The Alaska Airlines accident led to the temporary grounding of the 737 Max 9 aircraft, forcing Boeing to make payments to customers United Airlines and Alaska Airlines for disrupting their operations.
A US Federal Aviation Administration audit of Boeing has found “multiple instances” where it allegedly failed to meet manufacturing and quality control requirements. Regulators have given the company until the end of May to submit a plan to improve. A preliminary report by the National Transportation Safety Board found that the 737 Max 9 involved in the Alaska Airlines accident was missing four bolts meant to fasten the door panel to the fuselage.
Boeing said on Wednesday it was “implementing a comprehensive action plan” to address the audit’s findings. Calhoun’s letter to employees noted a 500 per cent increase in reports to Boeing’s internal safety hotline compared with last year.

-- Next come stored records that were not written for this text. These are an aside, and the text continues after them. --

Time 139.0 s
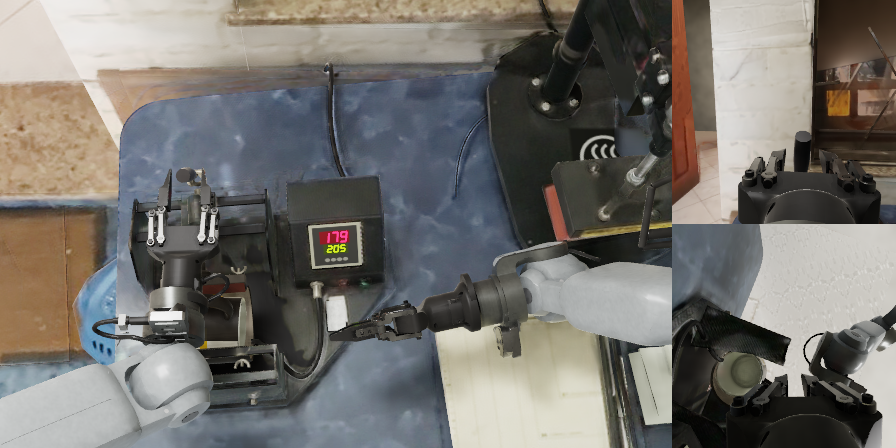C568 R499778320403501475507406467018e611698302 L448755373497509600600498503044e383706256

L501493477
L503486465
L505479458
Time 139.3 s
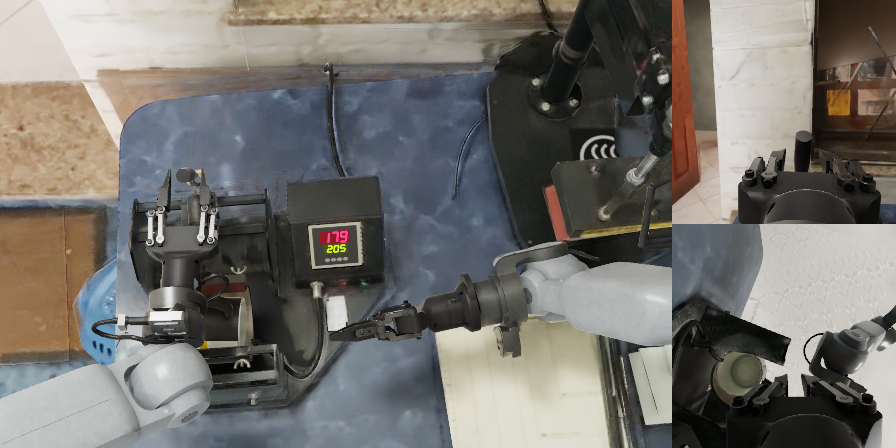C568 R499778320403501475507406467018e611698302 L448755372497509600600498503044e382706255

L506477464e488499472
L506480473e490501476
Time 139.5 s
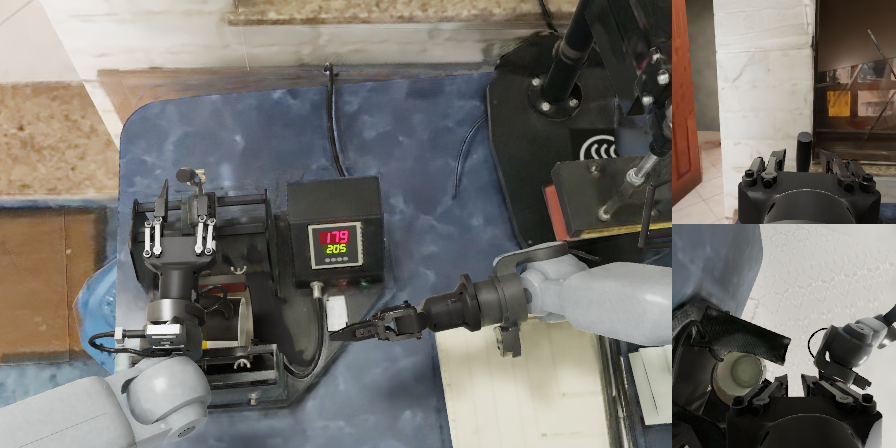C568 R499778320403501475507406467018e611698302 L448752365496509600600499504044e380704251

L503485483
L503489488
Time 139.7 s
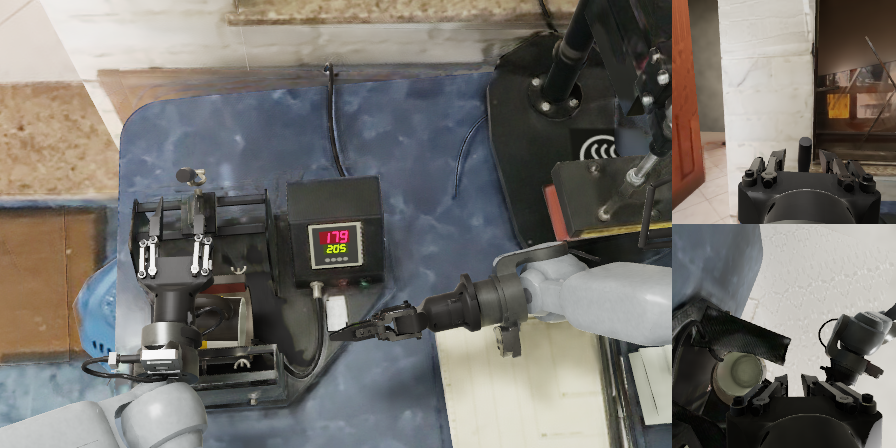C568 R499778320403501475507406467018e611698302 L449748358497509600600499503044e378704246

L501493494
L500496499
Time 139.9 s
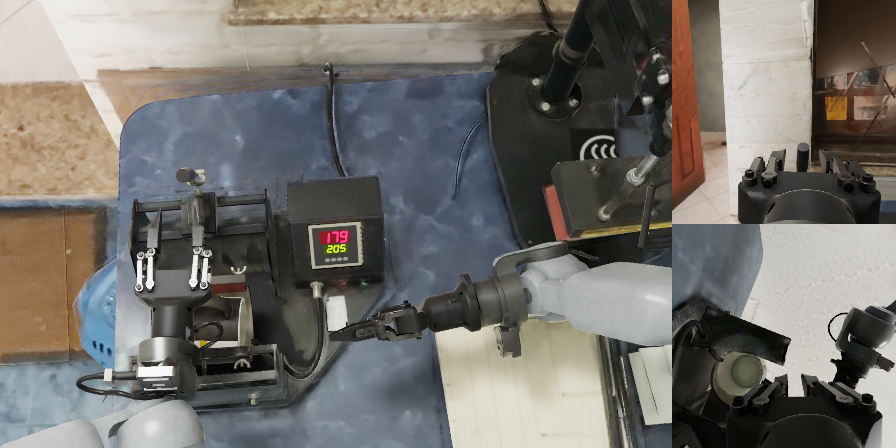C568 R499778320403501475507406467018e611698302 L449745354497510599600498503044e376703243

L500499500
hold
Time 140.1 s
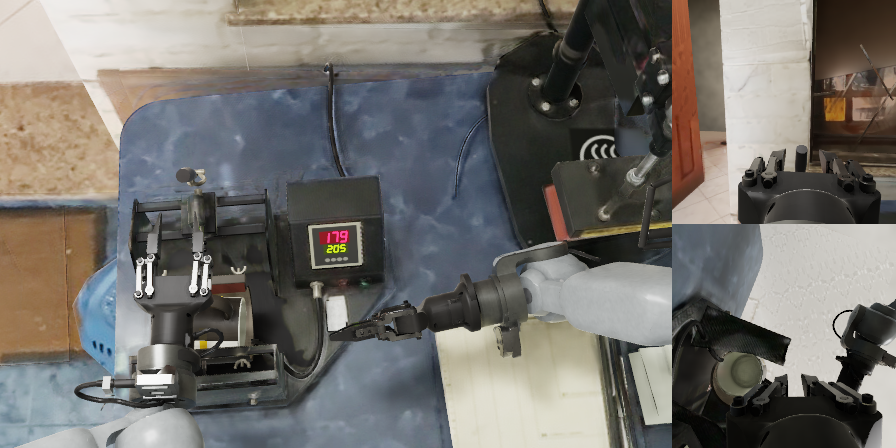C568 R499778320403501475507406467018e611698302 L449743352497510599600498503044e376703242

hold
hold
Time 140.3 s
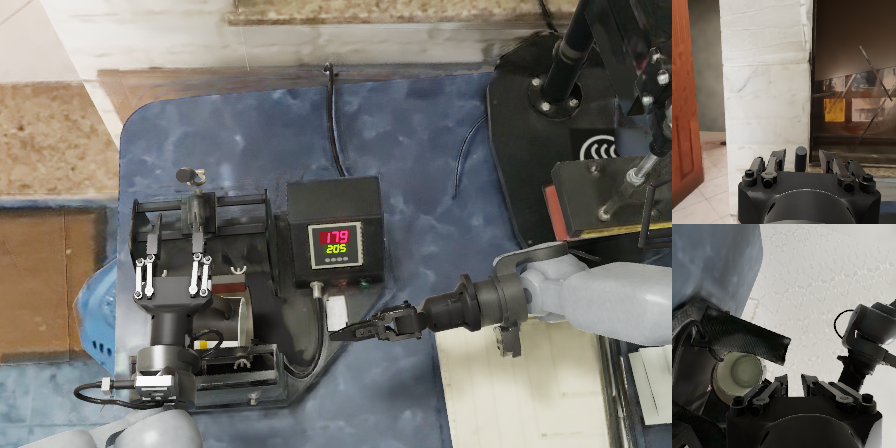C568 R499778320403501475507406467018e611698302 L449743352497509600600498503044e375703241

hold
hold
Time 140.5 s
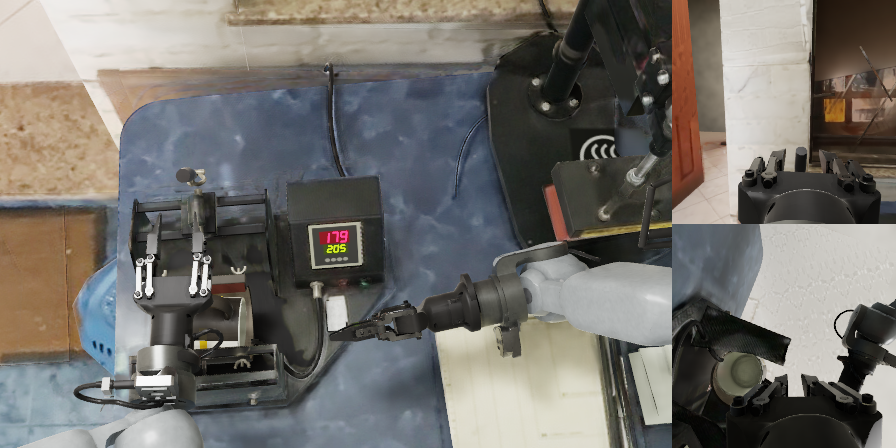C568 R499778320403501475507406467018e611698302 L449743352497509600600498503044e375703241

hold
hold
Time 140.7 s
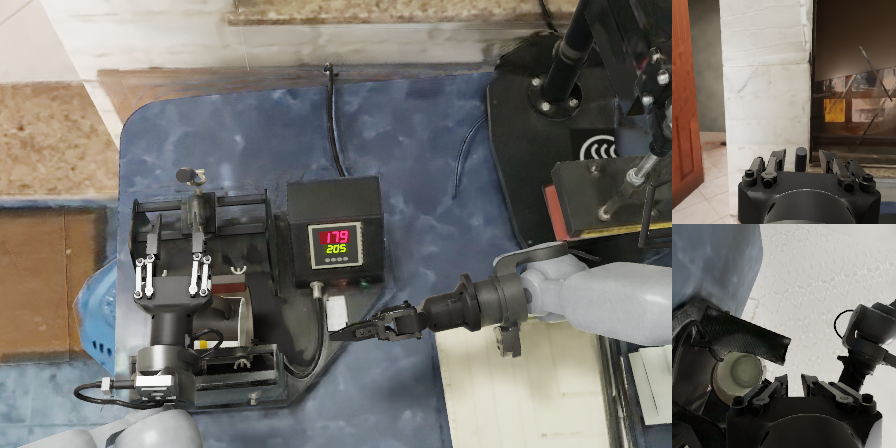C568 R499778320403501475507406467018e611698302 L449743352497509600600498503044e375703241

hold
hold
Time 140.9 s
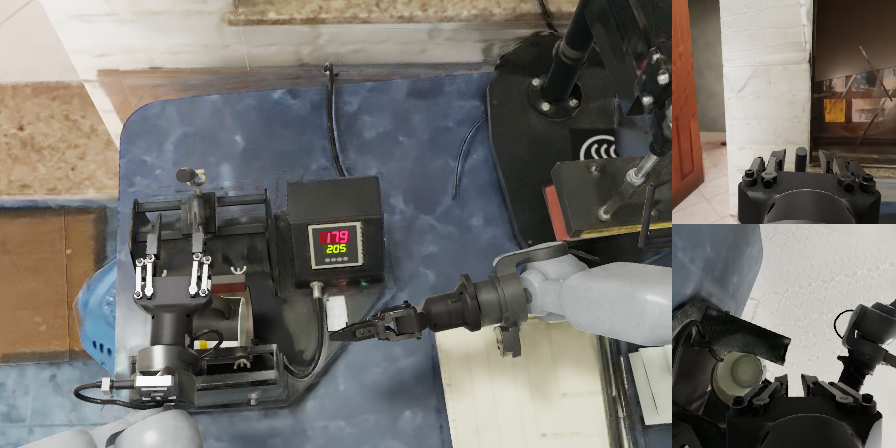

But whistleblowers, aviation safety experts and now the union representing Boeing engineers have accused the company of retaliating against employees who have raised safety concerns.
The Society of Professional Engineering Employees in Aerospace said on Tuesday that it had filed a complaint with the National Labor Relations Board after two engineers received negative performance reviews after insisting over managers’ objections that Boeing review earlier work.
“Boeing can tell Congress and the media all it wants about how ‘retaliation is strictly prohibited’,” said SPEEA director of strategic development Rich Plunkett. “But our union is fighting retaliation cases on a regular basis.”
Boeing shares were 1.4 per cent lower in midday trading at $166.81.
Baird analyst Peter Arment said the stock represented “a buying opportunity”. “The kitchen sink quarter was not bad as feared, with progress expected on production, deliveries and [free cash flow] in the coming quarters coupled with a management change.”